One more test location nit. This docstring for this test class is "Tests for certbot.main.enhance.", but this test and the two below it aren't testing the enhance method. I think the one calling run should be moved to RunTest. We don't have an InstallTest class, but I'd prefer we created one and put these methods there.
certbot/tests/renewupdater_test.py
Outdated
| @@ -75,6 +62,68 @@ def test_deployer_skip_dry_run(self, mock_log): | |||
| self.assertEquals(mock_log.call_args[0][0], | |||
| "Skipping renewal deployer in dry-run mode.") | |||
|
|
|||
| @mock.patch('certbot.plugins.selection.choose_configurator_plugins') | |||
| @test_util.patch_get_utility() | |||
There was a problem hiding this comment.
I don't think we need to call patch_get_utility here or on any of the tests below. I just ran tests with them removed and they still passed.

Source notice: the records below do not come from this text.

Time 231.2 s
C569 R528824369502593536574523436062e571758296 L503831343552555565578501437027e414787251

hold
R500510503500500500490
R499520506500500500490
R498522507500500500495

certbot/tests/main_test.py
Outdated
| self._call, ['enhance', '--auto-hsts', '--hsts']) | ||
|
|
||
| @mock.patch('certbot.main.plug_sel.choose_configurator_plugins') | ||
| def test_run_enhancement_not_supported(self, mock_choose): |
There was a problem hiding this comment.
It looks like part of my comment at #5912 (comment) was missed. Can we move this to the RunTest class in this file?
There was a problem hiding this comment.
I'm very sorry, this is getting embarrassing. I'm apparently too eager to get the PR out of my hands. Moving the tests now.
This PR adds the functionality to enhance Apache configuration to include HTTP Strict Transport Security header with a low initial
max-agevalue.The
max-agevalue will get increased on every (scheduled) run ofcertbot renewregardless of the certificate actually getting renewed, if the last increase took place longer than ten hours ago. The increase steps are visible inconstants.AUTOHSTS_STEPS.Upon the first actual renewal after reaching the maximum increase step, the
max-agevalue will be made "permanent" and will get value of one year.To achieve accurate
VirtualHostdiscovery on subsequent runs, a comment with unique id string will be added to each enhancedVirtualHost.